You may be wondering what an ecological conversion might look like in practical terms. What might it mean for the life of the individual, and the church? Recently, my home congregation (Community Reformed Church in Manhasset, New York) joined a three-year certification program with GreenFaith toward the goal of becoming a certified “green” house of worship. 8 One of the requirements of the program is to integrate Eco-Sundays into the church’s worship calendar. On Eco-Sunday, the congregation adopts a creation-centered theme—such as water, land, biodiversity, or food. The chosen theme is woven into our liturgy and hymns. It is explicated in the preaching of the Word, which focuses on what Scripture has to say about the topic. Our communal prayers are also ecological: we lift up victims of ecocide—both human and non-human—and call for God to give us a heart, a will, and the creativity to preserve creation. After worship, we gather to pray over and plant a tree on church property. In that holy moment, we are reminded to take heed of the beauty of nature around us—to recognize “the goodness of God in his works” and to respond in gratitude and praise. 9

The communal act of honoring creation in worship and congregational activities may be the catalyst for individuals to experience an “ecological conversion.” This conversion can be expressed in a number of ways. During a devotional time or personal meditation, one might be inspired to offer prayers for endangered animals, polluted lands and sea, and the climate. An individual might be inspired to be more mindful of her dependence upon the “universal family” and act in ways that support the flourishing of creation. 10 To be sure, prayer, creativity, contemplation, humility, collaboration are integral to our uniquely human vocation of preserving the earth with the Spirit. The call to action on behalf of the earth is also intimately tied to a conversion of the heart—a conversion to God’s capacious and glorious creation, “our common home.”

About the Author
  • Monica Schaap Pierce is the Ecumenical Associate for the Reformed Church in America and a Ph.D. candidate and Teaching Fellow in Theology at Fordham University in New York City.


  1. Francis, Encyclical Letter Laudato Si’ (24 May 2015): 89, 65. 

  2. John Calvin, Institutes of the Christian Religion, ed. John T. McNeill, trans. Ford Lewis Battles, 2 vols. (Philadelphia: Westminster Press, 1960). 1.13.14-15.  

  3. John Calvin, Commentary on Acts 17:28. Emphasis added. Translations of Calvin’s commentaries are from the series of twenty-two volume set originally published by the Calvin Translation Society (1845-1856) and reprinted by Baker Book House in 1981.  

  4. Calvin contends, “For it is the Spirit who, everywhere diffused, sustains all things, causes them to grow, and quickens them in heaven and in earth. Because he is circumscribed by no limits, he is excepted from the category of creature; but in transfusing into all things his energy, and breathing into them essence, life, and movement, he is indeed plainly divine.” Insitutes 1.13.14.
     

  5. As Calvin says, “We enjoy the heaven and the air in common with the beasts, and draw the same vital breath.” Commentary on Genesis 9:10. 

  6. Francis, Encyclical Letter Laudato Si’ (24 May 2015): 217, 158. 

  7. John Calvin, Commentary on Psalm 104:29.  

  8. www.greenfaith.org 

  9. John Calvin, Commentary on Psalm 104:31.  

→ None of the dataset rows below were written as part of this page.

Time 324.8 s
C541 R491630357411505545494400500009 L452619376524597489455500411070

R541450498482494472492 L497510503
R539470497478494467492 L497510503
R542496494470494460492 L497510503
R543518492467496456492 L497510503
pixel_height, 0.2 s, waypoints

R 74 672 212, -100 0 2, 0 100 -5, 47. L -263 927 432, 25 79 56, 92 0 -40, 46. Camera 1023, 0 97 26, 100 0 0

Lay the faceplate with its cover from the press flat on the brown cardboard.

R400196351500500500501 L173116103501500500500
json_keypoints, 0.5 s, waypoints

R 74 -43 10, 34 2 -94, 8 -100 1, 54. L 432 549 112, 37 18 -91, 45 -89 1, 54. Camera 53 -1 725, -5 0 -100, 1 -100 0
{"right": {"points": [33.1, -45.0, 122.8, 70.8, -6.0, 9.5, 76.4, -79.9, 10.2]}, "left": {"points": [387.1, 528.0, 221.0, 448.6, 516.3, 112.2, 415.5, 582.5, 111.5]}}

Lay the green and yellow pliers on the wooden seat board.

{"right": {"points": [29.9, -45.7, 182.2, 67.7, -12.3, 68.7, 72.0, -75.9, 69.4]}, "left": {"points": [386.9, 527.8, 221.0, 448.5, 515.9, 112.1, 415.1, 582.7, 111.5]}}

  10. Speaking of the importance of contemplating the value of non-human creation, Calvin urged his readers, “While we contemplate in creatures, as in mirrors, those immense riches of his wisdom, justice, goodness, and power, we should not merely run over them cursorily, and so to speak, with a fleeting glance; but we should ponder them at length, turn them over in our minds seriously and faithfully, and recollect them repeatedly.” Institutes 1.14.21.